Le gouvernement de M. Jospin a fait en sorte et fera en sorte que les impôts ne diminuent que pour les foyers les moins avantagés. Ce souci de justice sociale n'est que superficiel. Si la pression fiscale globale ne diminue pas, l'emploi continuera de se raréfier. Depuis vingt-cinq ans, il y a deux classes en France : ceux qui travaillent et ont accès à toutes les prestations sociales et les chômeurs qui n'ont droit qu'à la sollicitude de l'Etat. La vraie justice sociale, c'est un travail pour tous et des salaires décents. Or nous comptons encore deux millions et demi de chômeurs et, à cause des charges sociales et de la RTT, le niveau des salaires comparé à celui des autres pays européens est bas, ce qui nuit à la consommation des ménages et donc à la dynamique de l'économie.

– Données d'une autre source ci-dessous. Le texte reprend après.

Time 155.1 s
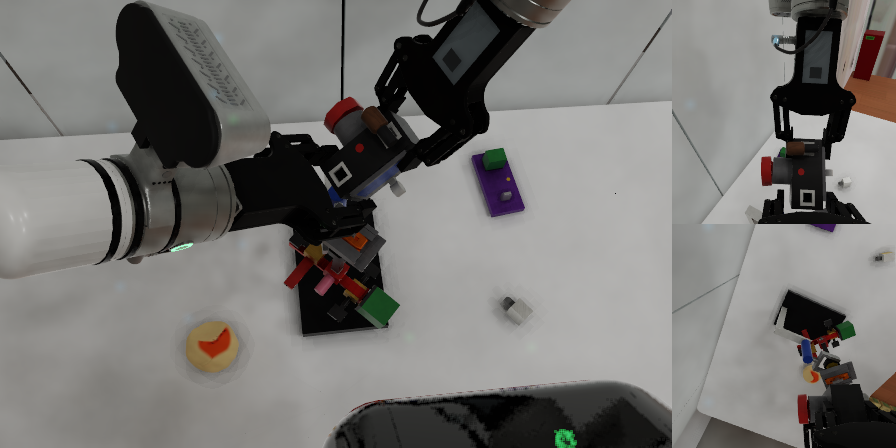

M. Jospin, s'il est élu président, risque, pour financer ses dépenses, de taxer un peu plus les revenus du capital. C'est effectivement une bonne logique socialiste, exposée avec clarté par la gauche de la gauche et par le chantre socialiste de l'économie, Thomas Piketty. Mais une taxation élevée des revenus du « capital », c'est-à-dire de l'épargne, et le plus souvent celle des salariés, constitue en soi une injustice dans la mesure où on ne peut épargner que si, d'abord, on a payé ses impôts. Il s'agit donc d'un remède contre l'épargne, pourtant indispensable au financement des entreprises : sans épargne, pas de prêts immobiliers, pas de prêts aux nouvelles sociétés (qui embauchent), pas de prêts au développement des entreprises existantes. Sans épargne, pas de nouveaux emplois. Le message contenu dans la taxation de l'épargne est le suivant : surtout n'économisez pas, dépensez votre argent. Cela alimentera sans doute la consommation mais cela augmentera aussi le chômage.
Les vrais choix de société sont là. Ils sont difficiles à comprendre pour tous ceux, et ils sont nombreux, qui ne connaissent pas la macroéconomie. Il est vrai qu'il faudrait savoir beaucoup de choses avant de voter. Il y a quand même des dysfonctionnements qui crèvent les yeux : que dans ce pays où un quart des salariés sont dans la fonction publique, mais où les hôpitaux et la police manquent cruellement de bras, voilà bien un problème que n'importe qui peut comprendre. Et auquel il faut remédier.